UDESC – [email protected]

Guilherme Antônio Sauerbronn de Barros UDESC – [email protected] Resumo: Este artigo apresenta os resultados iniciais da investigação sobre o Estado da Arte na Pesquisa sobre a obra para violoncelo de Kaija Saariaho e integra pesquisa de mestrado em curso sobre a obra Sept Papillons, para violoncelo, de Saariaho. Os referenciais teóricometodológicos são FERREIRA (2002), KERR & CARVALHO (2005) e ARROYO & JANZEN (2007). Verificou-se a predominância de abordagens que dialogam com, ou, partem de: técnicas espectrais, processos da música eletroacústica e a área de música e tecnologia.

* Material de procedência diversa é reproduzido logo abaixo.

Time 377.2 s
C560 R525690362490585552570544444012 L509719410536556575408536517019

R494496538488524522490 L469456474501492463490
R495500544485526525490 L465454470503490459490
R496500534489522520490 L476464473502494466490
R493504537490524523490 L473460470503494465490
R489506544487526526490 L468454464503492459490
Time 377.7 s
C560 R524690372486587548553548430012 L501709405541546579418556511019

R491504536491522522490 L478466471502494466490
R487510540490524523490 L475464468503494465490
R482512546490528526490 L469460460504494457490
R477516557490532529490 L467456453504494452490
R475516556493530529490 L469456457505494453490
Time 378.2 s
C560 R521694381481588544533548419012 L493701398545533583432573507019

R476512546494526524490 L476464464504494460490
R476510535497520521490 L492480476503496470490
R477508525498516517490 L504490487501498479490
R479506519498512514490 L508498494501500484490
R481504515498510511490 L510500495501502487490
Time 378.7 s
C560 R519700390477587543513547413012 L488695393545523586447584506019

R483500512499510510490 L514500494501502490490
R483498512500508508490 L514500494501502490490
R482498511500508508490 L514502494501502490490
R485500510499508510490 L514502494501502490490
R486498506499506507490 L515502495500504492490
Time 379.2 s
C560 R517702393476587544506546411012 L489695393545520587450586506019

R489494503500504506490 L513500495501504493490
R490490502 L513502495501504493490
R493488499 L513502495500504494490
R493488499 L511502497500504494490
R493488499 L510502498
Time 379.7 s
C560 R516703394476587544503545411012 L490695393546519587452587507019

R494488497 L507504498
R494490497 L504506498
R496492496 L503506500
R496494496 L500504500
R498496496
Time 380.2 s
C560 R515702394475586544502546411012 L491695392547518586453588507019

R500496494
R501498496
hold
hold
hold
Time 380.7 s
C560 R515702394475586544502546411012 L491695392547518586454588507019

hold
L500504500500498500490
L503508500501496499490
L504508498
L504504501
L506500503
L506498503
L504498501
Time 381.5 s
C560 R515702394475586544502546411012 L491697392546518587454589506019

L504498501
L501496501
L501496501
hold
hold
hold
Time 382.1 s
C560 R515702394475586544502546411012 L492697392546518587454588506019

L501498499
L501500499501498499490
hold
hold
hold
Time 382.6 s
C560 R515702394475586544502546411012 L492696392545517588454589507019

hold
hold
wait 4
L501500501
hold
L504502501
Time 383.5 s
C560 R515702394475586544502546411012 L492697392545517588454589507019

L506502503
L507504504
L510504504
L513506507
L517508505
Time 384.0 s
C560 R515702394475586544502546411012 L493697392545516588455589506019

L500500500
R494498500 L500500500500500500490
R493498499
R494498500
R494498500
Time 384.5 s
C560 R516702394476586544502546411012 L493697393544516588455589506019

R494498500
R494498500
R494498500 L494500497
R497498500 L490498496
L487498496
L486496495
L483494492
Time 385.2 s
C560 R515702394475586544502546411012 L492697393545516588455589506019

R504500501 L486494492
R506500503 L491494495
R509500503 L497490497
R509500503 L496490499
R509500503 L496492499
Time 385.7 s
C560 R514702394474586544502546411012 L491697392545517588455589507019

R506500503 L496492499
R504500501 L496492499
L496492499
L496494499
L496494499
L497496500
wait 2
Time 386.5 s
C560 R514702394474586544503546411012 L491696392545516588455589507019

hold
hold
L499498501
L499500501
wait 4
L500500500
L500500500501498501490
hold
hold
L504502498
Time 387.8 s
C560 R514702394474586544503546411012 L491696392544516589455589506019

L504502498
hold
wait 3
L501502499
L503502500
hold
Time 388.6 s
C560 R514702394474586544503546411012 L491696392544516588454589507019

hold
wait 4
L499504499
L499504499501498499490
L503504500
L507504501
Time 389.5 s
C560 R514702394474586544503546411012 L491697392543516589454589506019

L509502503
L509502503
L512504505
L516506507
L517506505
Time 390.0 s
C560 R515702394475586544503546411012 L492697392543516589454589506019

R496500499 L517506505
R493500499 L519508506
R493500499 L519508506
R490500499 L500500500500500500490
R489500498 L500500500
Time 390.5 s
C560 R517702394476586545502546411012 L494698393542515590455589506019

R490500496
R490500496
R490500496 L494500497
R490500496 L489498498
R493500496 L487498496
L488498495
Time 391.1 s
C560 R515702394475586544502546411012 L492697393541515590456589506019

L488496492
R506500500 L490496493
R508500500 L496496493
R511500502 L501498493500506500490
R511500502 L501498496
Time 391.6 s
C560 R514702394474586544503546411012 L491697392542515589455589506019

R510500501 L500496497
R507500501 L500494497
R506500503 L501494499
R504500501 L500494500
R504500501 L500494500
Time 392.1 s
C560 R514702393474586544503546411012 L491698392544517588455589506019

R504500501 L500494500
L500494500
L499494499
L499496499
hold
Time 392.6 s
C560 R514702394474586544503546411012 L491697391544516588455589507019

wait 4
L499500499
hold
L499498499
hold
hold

Palavras-chave: Kaija Saariaho. Violoncelo. Estado da Arte. Música e Tecnologia. The State of Art in the research on Kaija Saariaho´s cello compositions: initial results Abstract: This paper presents the initial results of the research on the State of Art in the research on Kaija Saariaho´s cello compositions and integrates an ongoing masters research on Saariaho´s cello piece Sept Papillons. The theoretical and methodological frameworks used are FERREIRA (2002), KERR & CARVALHO (2005) and ARROYO & JANZEN (2007). We verified the predominance of approaches that dialogue with, or depart from: spectral techniques, processes of electroacoustic music and the music technology area. Keywords: Kaija Saariaho. Cello. State of the Art. Music and Technology.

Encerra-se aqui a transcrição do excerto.